Storage request for datasets published by research team
The research team would like to release public datasets hosted on wikimedia infrastructure. These datasets are dumps-esque in nature, consisting of a number of larger files that together represent a full dataset.
Following a conversation with Lukasz, this storage request is for a proof of concept dataset that the research team will use to develop the process and tooling for future datasets. We will also request additional storage resources for the upcoming Misc swift cluster.
PoC Dataset
The dataset to serve as a proof of concept are the commons images at a 300px thumbnail resolution, released for machine learning research. The total size of the dataset is ~3TB, stored in e.g. 3000 files that are ~1GB each. The files are gzipped, newline delimited json strings; each line corresponds to an image, and the columns include the base64 encoded image bytes. The dataset is generated using spark on the data engineering cluster, so the number and size of the files is configurable.
Growth
Generally:
- no duplicated data. ie. if there is a monthly schedule to update the dataset, the growth of the dataset comes from the additional data from the new month.

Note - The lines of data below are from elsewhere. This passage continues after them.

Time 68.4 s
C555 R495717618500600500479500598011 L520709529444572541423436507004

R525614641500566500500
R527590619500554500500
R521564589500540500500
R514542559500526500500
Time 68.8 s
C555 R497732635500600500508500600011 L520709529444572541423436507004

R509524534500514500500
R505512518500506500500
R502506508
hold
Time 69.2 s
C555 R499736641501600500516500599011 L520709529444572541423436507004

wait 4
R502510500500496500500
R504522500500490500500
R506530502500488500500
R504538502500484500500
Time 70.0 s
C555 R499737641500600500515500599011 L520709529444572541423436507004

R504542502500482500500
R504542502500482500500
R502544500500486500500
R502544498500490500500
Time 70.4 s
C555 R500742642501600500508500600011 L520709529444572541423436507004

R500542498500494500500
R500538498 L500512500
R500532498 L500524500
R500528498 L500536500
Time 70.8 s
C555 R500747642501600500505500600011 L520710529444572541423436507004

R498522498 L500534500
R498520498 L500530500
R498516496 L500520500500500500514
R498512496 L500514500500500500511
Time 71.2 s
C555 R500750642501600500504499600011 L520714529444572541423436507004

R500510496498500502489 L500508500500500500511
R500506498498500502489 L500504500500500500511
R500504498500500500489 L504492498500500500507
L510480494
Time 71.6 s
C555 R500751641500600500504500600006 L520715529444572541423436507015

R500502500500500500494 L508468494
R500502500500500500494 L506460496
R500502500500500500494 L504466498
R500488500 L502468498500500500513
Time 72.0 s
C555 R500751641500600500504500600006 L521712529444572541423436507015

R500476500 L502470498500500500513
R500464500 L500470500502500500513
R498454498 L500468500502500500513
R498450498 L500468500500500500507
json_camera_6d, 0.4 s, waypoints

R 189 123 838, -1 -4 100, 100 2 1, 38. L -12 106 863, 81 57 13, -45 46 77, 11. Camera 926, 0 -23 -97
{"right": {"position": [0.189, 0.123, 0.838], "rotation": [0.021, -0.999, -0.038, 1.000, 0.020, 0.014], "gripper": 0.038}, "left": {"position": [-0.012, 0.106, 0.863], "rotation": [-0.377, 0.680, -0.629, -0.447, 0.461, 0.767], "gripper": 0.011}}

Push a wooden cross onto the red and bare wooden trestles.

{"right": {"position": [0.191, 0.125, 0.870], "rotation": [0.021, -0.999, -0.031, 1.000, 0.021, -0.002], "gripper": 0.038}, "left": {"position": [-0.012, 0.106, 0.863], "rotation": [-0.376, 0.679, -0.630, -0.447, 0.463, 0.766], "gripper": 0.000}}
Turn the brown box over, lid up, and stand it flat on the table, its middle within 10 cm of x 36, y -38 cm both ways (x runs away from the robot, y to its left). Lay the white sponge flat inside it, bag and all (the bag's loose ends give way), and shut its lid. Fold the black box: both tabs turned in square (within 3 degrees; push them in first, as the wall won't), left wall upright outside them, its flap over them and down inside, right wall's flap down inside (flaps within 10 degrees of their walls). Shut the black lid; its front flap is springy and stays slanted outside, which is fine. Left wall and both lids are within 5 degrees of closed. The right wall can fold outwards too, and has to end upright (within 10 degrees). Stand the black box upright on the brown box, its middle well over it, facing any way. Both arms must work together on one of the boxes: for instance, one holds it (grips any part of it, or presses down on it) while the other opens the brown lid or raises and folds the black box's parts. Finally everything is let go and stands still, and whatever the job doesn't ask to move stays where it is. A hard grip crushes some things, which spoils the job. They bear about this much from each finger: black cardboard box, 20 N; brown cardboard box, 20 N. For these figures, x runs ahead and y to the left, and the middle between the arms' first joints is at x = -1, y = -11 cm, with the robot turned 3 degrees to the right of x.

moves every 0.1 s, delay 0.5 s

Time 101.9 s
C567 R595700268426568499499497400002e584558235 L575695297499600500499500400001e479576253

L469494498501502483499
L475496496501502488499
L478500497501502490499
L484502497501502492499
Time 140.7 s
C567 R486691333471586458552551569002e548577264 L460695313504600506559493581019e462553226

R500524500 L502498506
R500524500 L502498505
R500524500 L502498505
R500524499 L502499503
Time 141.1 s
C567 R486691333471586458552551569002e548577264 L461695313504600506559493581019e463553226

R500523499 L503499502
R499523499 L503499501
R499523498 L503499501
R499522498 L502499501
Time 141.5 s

- not all datasets need to be regularly updated
- for data privacy reasons, some data might be deleted after a period of time; resulting in a little growth over time
For the poc dataset, the growth would mirror the growth of the commons images; though we don't expect to update the poc dataset regularly before moving to the new misc swift cluster.
Expected traffic / hit rate
Datasets released by team are generally used for academic research. This results in a burst of traffic for the initial download of the data, possibly from a distributed system. In addition, upon initial release of a dataset, there are possibly multiple users that download the dataset concurrently.
- overall, few distinct users that download data
- expect most users to download the full dataset
- a partitioning scheme can be used to enable downloading subsets of the data. The partitioning depends on the type of dataset, most common is to use wiki project and/or time based partitions (e.g. "commons/2021/10/15/file001_005.json.gzipped")
Given the above usage description, I am not sure whether the hit rate is meaningful in this context.
Permissions for writing (new account)
Likely, a new account and/or swift container for swift container is needed?
Misc swift cluster
What is the process for requesting resources on the future misc swift cluster?